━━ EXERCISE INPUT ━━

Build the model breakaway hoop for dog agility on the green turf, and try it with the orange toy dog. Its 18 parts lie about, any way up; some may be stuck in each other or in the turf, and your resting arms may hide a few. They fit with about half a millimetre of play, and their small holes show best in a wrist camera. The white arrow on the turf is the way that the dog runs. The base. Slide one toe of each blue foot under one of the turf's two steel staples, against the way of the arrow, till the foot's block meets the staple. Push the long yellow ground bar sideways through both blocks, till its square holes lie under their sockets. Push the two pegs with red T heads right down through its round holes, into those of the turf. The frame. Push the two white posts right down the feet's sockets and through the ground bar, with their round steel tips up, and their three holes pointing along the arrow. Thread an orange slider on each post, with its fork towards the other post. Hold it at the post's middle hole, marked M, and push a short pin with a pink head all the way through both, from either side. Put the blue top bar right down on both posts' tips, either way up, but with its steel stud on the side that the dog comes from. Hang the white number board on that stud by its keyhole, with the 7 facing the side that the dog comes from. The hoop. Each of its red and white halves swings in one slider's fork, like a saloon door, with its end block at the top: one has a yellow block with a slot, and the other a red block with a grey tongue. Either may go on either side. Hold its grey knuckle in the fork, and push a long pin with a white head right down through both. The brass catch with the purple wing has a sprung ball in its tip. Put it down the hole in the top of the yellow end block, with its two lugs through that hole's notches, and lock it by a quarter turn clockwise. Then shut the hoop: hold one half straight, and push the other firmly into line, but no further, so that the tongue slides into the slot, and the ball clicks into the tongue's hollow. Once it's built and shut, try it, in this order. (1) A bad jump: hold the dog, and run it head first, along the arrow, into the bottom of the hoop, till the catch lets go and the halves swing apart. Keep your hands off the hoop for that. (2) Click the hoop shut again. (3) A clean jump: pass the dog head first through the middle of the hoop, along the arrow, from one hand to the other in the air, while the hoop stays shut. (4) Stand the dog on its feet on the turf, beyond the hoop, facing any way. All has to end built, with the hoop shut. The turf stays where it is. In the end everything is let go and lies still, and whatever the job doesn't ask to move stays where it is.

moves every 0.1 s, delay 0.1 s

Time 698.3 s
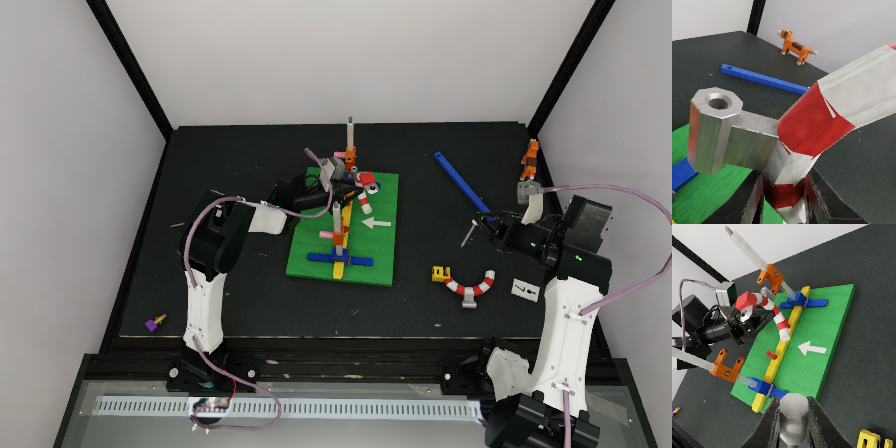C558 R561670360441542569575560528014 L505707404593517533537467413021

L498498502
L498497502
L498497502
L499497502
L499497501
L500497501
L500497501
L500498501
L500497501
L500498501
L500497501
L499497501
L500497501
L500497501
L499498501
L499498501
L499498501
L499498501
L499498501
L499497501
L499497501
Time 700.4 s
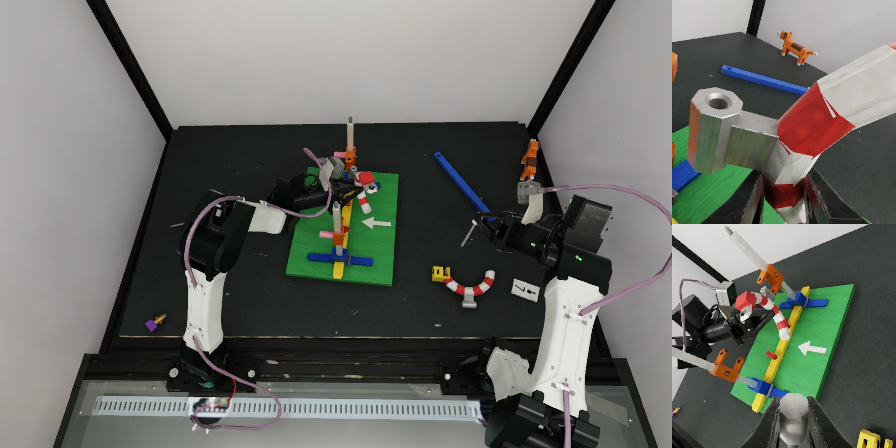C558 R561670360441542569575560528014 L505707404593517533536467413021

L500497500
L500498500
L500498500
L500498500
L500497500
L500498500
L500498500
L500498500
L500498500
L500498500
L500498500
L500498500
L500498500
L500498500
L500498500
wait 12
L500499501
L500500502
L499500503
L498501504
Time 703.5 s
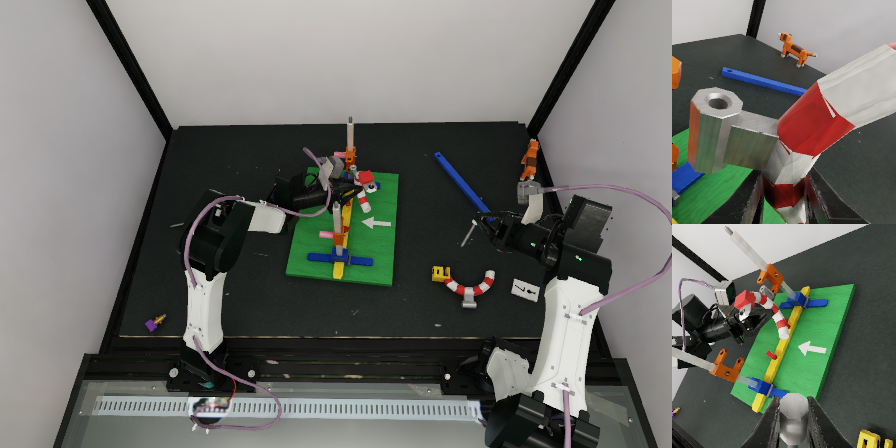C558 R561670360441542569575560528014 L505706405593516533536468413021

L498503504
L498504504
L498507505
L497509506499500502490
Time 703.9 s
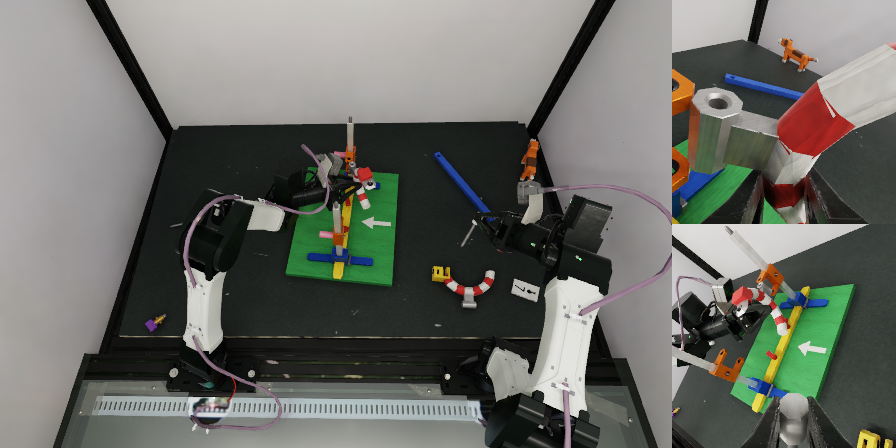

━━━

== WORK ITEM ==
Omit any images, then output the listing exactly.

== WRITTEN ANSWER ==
Build the model breakaway hoop for dog agility on the green turf, and try it with the orange toy dog. Its 18 parts lie about, any way up; some may be stuck in each other or in the turf, and your resting arms may hide a few. They fit with about half a millimetre of play, and their small holes show best in a wrist camera. The white arrow on the turf is the way that the dog runs. The base. Slide one toe of each blue foot under one of the turf's two steel staples, against the way of the arrow, till the foot's block meets the staple. Push the long yellow ground bar sideways through both blocks, till its square holes lie under their sockets. Push the two pegs with red T heads right down through its round holes, into those of the turf. The frame. Push the two white posts right down the feet's sockets and through the ground bar, with their round steel tips up, and their three holes pointing along the arrow. Thread an orange slider on each post, with its fork towards the other post. Hold it at the post's middle hole, marked M, and push a short pin with a pink head all the way through both, from either side. Put the blue top bar right down on both posts' tips, either way up, but with its steel stud on the side that the dog comes from. Hang the white number board on that stud by its keyhole, with the 7 facing the side that the dog comes from. The hoop. Each of its red and white halves swings in one slider's fork, like a saloon door, with its end block at the top: one has a yellow block with a slot, and the other a red block with a grey tongue. Either may go on either side. Hold its grey knuckle in the fork, and push a long pin with a white head right down through both. The brass catch with the purple wing has a sprung ball in its tip. Put it down the hole in the top of the yellow end block, with its two lugs through that hole's notches, and lock it by a quarter turn clockwise. Then shut the hoop: hold one half straight, and push the other firmly into line, but no further, so that the tongue slides into the slot, and the ball clicks into the tongue's hollow. Once it's built and shut, try it, in this order. (1) A bad jump: hold the dog, and run it head first, along the arrow, into the bottom of the hoop, till the catch lets go and the halves swing apart. Keep your hands off the hoop for that. (2) Click the hoop shut again. (3) A clean jump: pass the dog head first through the middle of the hoop, along the arrow, from one hand to the other in the air, while the hoop stays shut. (4) Stand the dog on its feet on the turf, beyond the hoop, facing any way. All has to end built, with the hoop shut. The turf stays where it is. In the end everything is let go and lies still, and whatever the job doesn't ask to move stays where it is.

moves every 0.1 s, delay 0.1 s

Time 698.3 s
C558 R561670360441542569575560528014 L505707404593517533537467413021

L498498502
L498497502
L498497502
L499497502
L499497501
L500497501
L500497501
L500498501
L500497501
L500498501
L500497501
L499497501
L500497501
L500497501
L499498501
L499498501
L499498501
L499498501
L499498501
L499497501
L499497501
Time 700.4 s
C558 R561670360441542569575560528014 L505707404593517533536467413021

L500497500
L500498500
L500498500
L500498500
L500497500
L500498500
L500498500
L500498500
L500498500
L500498500
L500498500
L500498500
L500498500
L500498500
L500498500
wait 12
L500499501
L500500502
L499500503
L498501504
Time 703.5 s
C558 R561670360441542569575560528014 L505706405593516533536468413021

L498503504
L498504504
L498507505
L497509506499500502490
Time 703.9 s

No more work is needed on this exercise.